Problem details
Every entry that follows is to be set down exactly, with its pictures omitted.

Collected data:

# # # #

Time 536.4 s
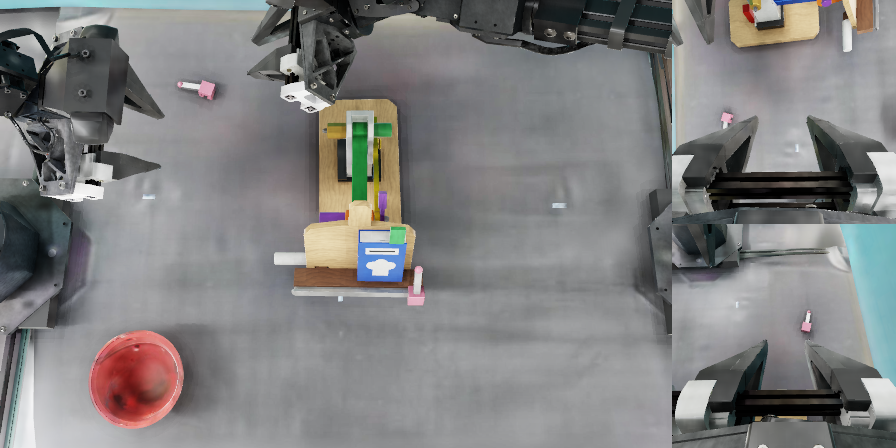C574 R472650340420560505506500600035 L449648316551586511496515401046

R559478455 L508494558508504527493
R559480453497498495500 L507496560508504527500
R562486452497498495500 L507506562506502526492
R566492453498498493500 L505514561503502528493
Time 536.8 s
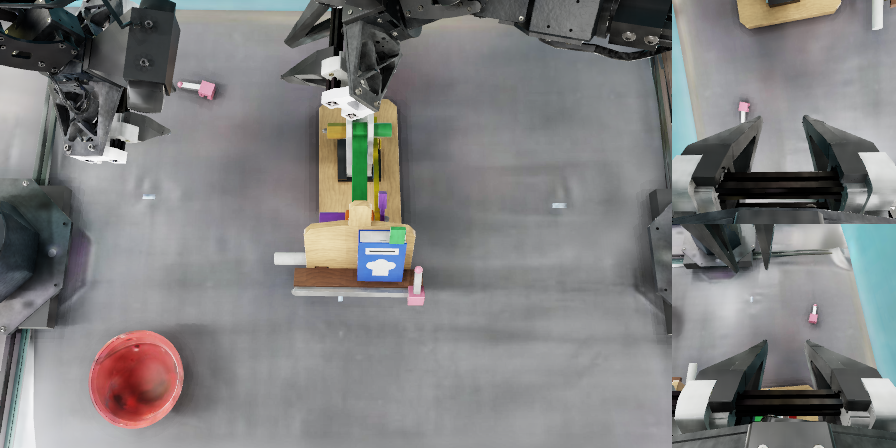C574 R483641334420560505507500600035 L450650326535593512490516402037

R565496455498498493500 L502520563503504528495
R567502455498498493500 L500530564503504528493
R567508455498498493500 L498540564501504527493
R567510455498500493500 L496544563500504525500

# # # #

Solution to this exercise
Time 536.4 s
C574 R472650340420560505506500600035 L449648316551586511496515401046

R559478455 L508494558508504527493
R559480453497498495500 L507496560508504527500
R562486452497498495500 L507506562506502526492
R566492453498498493500 L505514561503502528493
Time 536.8 s
C574 R483641334420560505507500600035 L450650326535593512490516402037

R565496455498498493500 L502520563503504528495
R567502455498498493500 L500530564503504528493
R567508455498498493500 L498540564501504527493
R567510455498500493500 L496544563500504525500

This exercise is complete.